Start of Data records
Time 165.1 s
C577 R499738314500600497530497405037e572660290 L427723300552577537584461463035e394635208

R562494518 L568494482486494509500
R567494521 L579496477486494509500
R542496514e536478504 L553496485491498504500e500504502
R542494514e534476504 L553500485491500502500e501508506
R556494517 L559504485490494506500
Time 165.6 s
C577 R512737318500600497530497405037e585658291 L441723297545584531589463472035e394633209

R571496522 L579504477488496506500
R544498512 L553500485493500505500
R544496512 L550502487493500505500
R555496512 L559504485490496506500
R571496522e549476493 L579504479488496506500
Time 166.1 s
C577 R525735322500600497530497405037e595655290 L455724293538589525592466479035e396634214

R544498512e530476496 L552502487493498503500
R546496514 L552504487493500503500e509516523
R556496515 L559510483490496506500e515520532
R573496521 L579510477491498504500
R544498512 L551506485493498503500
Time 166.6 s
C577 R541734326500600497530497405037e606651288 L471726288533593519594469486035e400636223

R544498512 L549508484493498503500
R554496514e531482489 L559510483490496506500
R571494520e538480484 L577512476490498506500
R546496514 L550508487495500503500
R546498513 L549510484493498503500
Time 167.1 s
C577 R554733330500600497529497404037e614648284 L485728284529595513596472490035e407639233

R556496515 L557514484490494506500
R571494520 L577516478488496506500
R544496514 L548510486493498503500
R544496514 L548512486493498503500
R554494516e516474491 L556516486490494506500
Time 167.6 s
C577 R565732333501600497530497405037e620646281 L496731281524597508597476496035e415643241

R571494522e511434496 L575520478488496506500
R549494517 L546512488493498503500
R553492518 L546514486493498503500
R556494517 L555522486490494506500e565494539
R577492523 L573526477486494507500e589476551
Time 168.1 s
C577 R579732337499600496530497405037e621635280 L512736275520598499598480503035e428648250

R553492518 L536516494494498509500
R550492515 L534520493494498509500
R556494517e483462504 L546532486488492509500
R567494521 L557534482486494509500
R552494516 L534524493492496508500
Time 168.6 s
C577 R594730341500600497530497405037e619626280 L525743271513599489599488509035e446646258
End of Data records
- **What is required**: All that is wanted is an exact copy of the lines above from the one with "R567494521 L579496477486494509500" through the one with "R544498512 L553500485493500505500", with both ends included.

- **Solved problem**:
R567494521 L579496477486494509500
R542496514e536478504 L553496485491498504500e500504502
R542494514e534476504 L553500485491500502500e501508506
R556494517 L559504485490494506500
Time 165.6 s
C577 R512737318500600497530497405037e585658291 L441723297545584531589463472035e394633209

R571496522 L579504477488496506500
R544498512 L553500485493500505500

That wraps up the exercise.